It is the age-old question.  Are humans born intrinsically good with pure and righteous hearts, or are they born with a sin nature that if left unchecked will destroy their lives?  B. F. Skinner and his boys believe in the former, that people are born basically good, but our southbound society eschews them and stains them.  This is a popular ideology being taught in classrooms throughout our land.  The Bible says the polar opposite.  It says from cover to cover that we are made with a potential for greatness; however, human beings have the indelible imprint of a sinful, rebellious nature.  We have a fatal flaw, if you will, of a sin nature—a natural tendency to transgress.

If you have any doubts about our sin nature, try this experiment: Have a baby.  Well, you don’t have to have a baby.  All you’ve got to do is take a quick tour of our nursery, and you can see the sin nature.  I know babies are cute, cuddly, and all that, but they are little bandito sinners who can’t wait to advertise their depravity by being selfish, self-centered, and demanding.  I sometimes wonder if social scientists and psychologists have ever had children because if they had, they wouldn’t be popularizing this propaganda.  Who knows?  Maybe the social scientists and psychologists are grandparents who have forgotten what kids are like.

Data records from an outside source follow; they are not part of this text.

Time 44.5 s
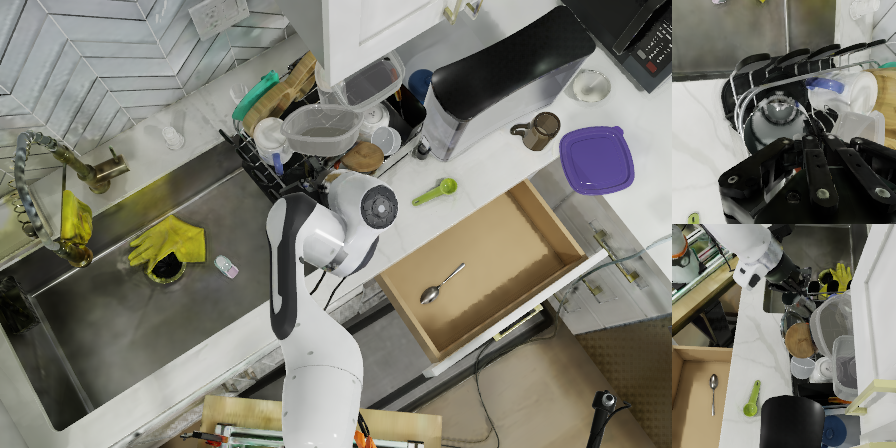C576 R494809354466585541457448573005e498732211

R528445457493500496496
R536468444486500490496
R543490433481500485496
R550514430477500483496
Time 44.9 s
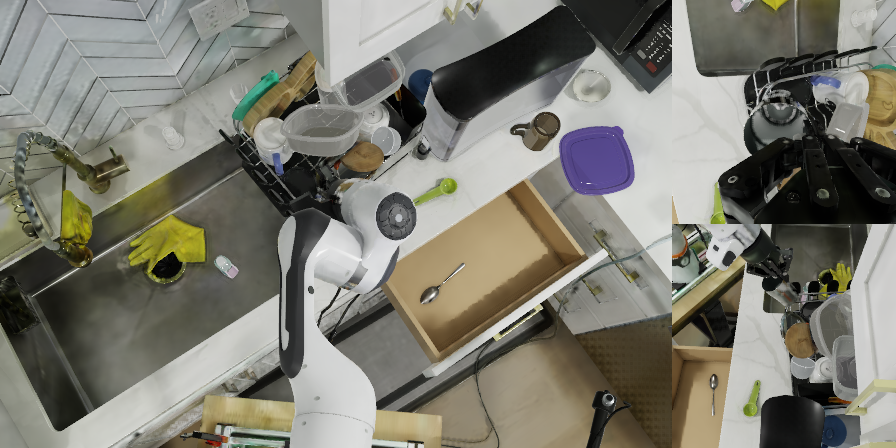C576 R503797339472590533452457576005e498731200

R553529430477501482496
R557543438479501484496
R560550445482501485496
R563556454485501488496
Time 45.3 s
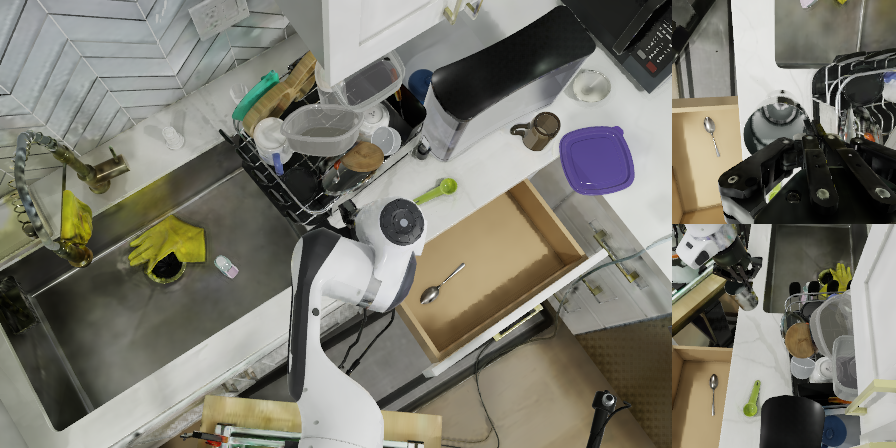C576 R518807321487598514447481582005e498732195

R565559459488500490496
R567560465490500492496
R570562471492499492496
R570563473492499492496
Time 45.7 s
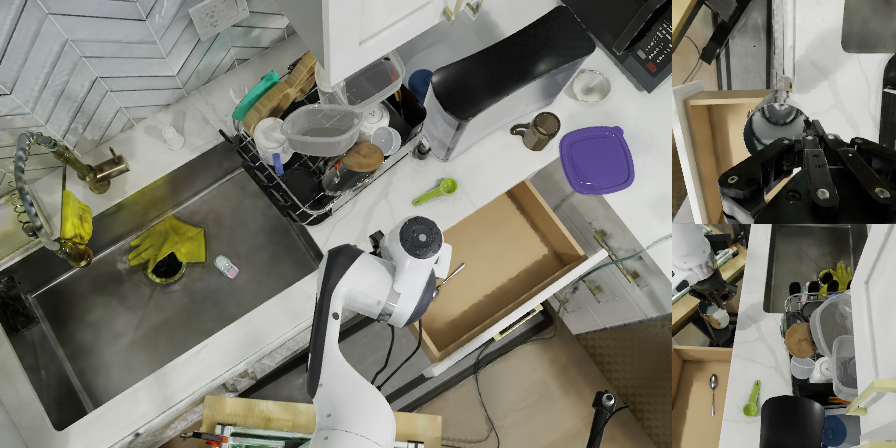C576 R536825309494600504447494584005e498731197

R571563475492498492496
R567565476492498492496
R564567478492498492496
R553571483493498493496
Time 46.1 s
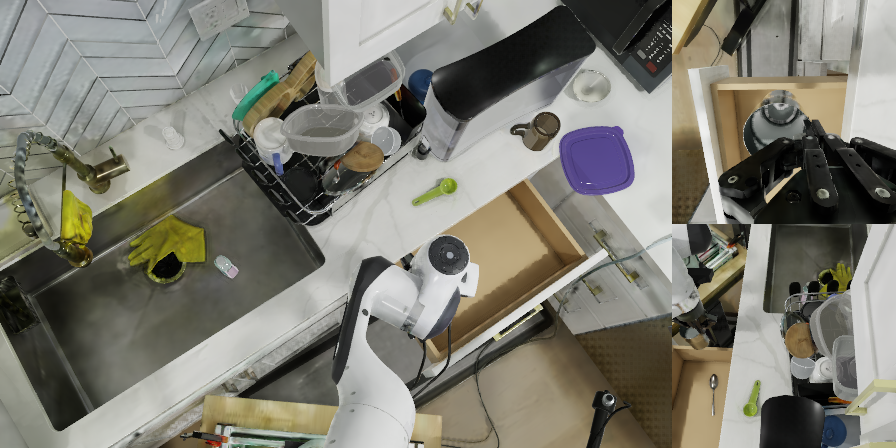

That is probably one of the reasons it is not too popular to call it what it is anymore—sin.  It is too harsh, too politically incorrect, or it will step on too many toes.  We make Jim Carry-like contortions when we try to say the word.  We can’t say it.  We put our little spin on sin.  Instead of saying, “I’ve sinned”, we say, “I’ve made a mistake.  It was a misunderstanding.  I was stupid.  I was ill-advised.  It was an oversight, a boo-boo.  My bad.”  Amazingly, we blame our backgrounds, circumstances, relationships, even genetics on sin.  But it is not genetics, it is “sinetics”.  We hear a lot about genetics these days—genetic engineering, genetic coding, DNA.  I want to introduce a new term I have coined that answers the “why” of the sin problem: sinetics.

What is sinetics?  It is that innate, contagious, southward propensity for evil that is within us all.  Part of cracking the code is understanding sinetic engineering, how sin displays and portrays itself through our lives.  Let’s face it.  We are sinetically engineered for evil.  We have an innate, rebellious code that, if not dealt with, leads to fatal consequences.  That’s why we will be breaking down this whole process over the next two weekends.

Sin, no matter what the breed, always carries a consequence with it.  You could be saying to yourself right now, “Why even talk about sin when we are going to transgress in one way or another before the end of the day anyway?”  You have got a point.  If you stay with me, I believe you could possibly change your position.

Let’s start with a couple of questions.  What is sin?  It is an archery term.  It means missing the mark, falling short.  The problem with this definition is that it fails to take into account that when the mark is missed, something else is hit—a spouse, a child, a co-worker, a career, a character value.  It is missing the mark and hurting the heart of God.  The Bible says that God hates sin.  Do you know why?  He loves people.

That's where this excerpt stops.